Sie drehte sich in der Dunkelheit zu ihrer Mutter, die sie ihrerseits ansah. Mondlicht fiel in Mamas Augen, und sie meinte, sich in ihnen zu spiegeln. Im ersten Moment hätte die Kleine nicht sagen können, wovor sie mehr Angst hatte: vor dem, was sie im Gesicht ihrer Mutter sah. Oder vor dem, was sie sagte.
»Eins darfst du nie vergessen.«
»Was denn, Mama?«
»Du bist aus mir hervorgegangen. Mein eigen Fleisch und Blut.«
Die Kälte der Nacht bildete mit dem Frost in Mamas Augen eine verstörende Einheit. Das Mädchen wollte wegschauen, konnte aber nicht, als wären die Pupillen ihrer Mutter Magnete, die ihren Blick energisch anzogen.
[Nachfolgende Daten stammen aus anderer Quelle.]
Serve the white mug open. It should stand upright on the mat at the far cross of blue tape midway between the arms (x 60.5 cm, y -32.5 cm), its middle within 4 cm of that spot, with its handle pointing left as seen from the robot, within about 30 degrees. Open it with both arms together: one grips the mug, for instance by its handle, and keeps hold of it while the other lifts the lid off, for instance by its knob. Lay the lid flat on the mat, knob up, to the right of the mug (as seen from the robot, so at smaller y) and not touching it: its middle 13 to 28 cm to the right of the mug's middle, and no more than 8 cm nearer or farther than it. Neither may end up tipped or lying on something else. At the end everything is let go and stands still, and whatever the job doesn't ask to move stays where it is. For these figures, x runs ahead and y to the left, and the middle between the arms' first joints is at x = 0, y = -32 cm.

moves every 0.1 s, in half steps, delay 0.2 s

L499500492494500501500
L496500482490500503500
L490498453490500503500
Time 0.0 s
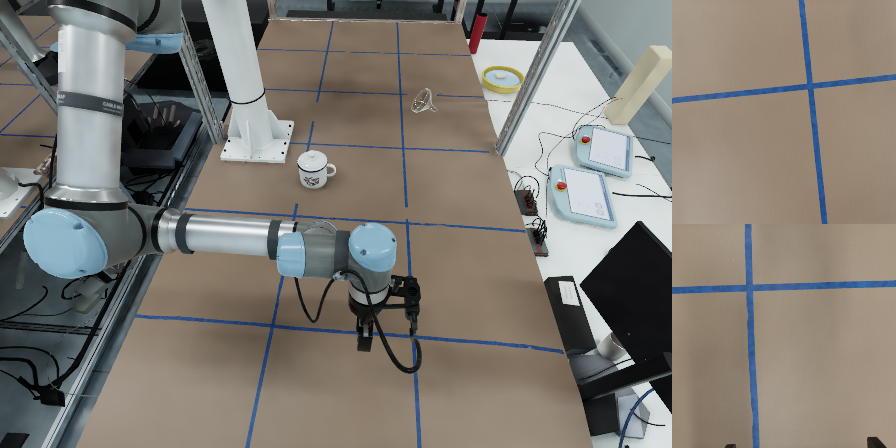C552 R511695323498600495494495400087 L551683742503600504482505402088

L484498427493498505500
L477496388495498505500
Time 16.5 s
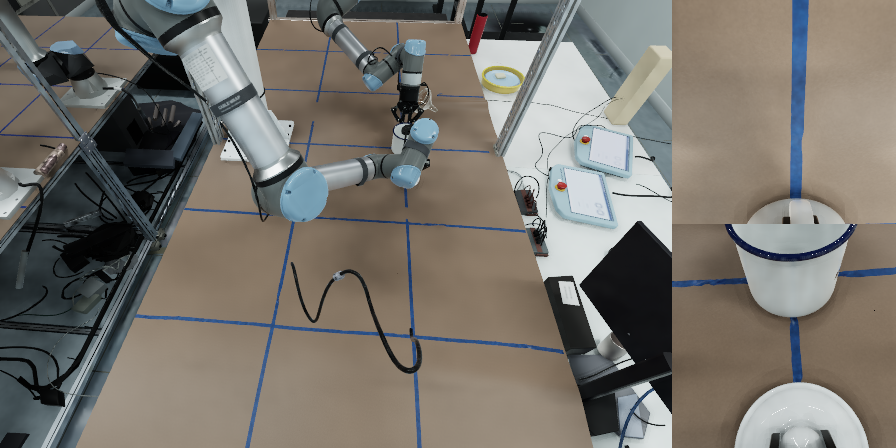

»Wo ist deine Liebe hin?«, wollte sie fragen. »Mit der du mich früher immer angesehen hast.« Jetzt erinnerten sie die Augen ihrer Mutter an einen gefrorenen See.
Die Vibrationen lenkten sie ab. Sie wanderten jetzt durch ihren gesamten Körper, als ihre Mutter befahl: »Schließ die Augen! Und was auch immer passiert, mach sie erst wieder auf, wenn ich es dir sage.«
Sie gehorchte ihr angsterfüllt. Denn sie hatte noch etwas im Blick ihrer Mutter gesehen, von dem sie sich ihr Leben lang würde abwenden wollen.
Sie lagen stumm nebeneinander, während das Geräusch lauter und die Vibrationen immer unangenehmer wurden.
Mit einem Mal sagte ihre Mama im Befehlston: »Aber vergiss niemals: Du und ich, wir sind gleich! Ein und dieselbe Person!«
Sie hatte die Worte gerufen, obwohl sie einander doch so nahe waren, aber das Geräusch und die Vibrationen zwangen sie dazu. Alles um sie herum klang mittlerweile so bedrohlich, dass das Mädchen sich der Anweisung ihrer Mutter widersetzte und die Augen öffnete. Sie sah in einen Himmel, der viel heller war als noch vor wenigen Minuten, als sie sich hier draußen hingelegt hatten.
»Mama?« Sie drehte sich zu ihr, konnte ihr Gesicht aber nicht mehr erkennen, so sehr wurde sie geblendet.
Sie wollte schreien und davonlaufen und weinen, und das alles gleichzeitig.
Doch für das meiste davon war es zu spät.
Sie war zu träge, um aufzustehen.
Die Kälte des Gleisbetts, in dem sie lag, hatte Arme und Beine gelähmt. Und die Scheinwerfer des durch die Dunkelheit auf sie zurasenden Güterzuges waren viel, viel zu nah.
27 Jahre späterHannah Herbst
Ruhig.
Zu ruhig.
Um diese Zeit konnte Hannah das kindliche Gelächter und Gekreische normalerweise schon auf der Straße hören, zumindest wenn sie das Glück hatte, einen Parkplatz in der Nähe der Kita Zwergenwald zu finden. Manchmal musste sie mehrmals um den Block fahren, bis etwas frei wurde, obwohl die meisten Bewohner über eine Garage direkt auf ihrem Villengrundstück verfügten. Zur Stoßzeit aber, wenn die Fußballspieler zu den nahe gelegenen Sportplätzen drängten und die Schüler der benachbarten Waldorfschule auf ihr Elternshuttle warteten, konnte es sich im vornehmen Westend in zweiter Reihe stauen wie beim Lieferverkehr auf dem Kottbusser Damm. Heute aber hatte Hannah angekündigt, Paul früher abzuholen, und genoss daher die freie Auswahl an Parkmöglichkeiten direkt vor dem Flachdachbau des evangelischen Kindergartens.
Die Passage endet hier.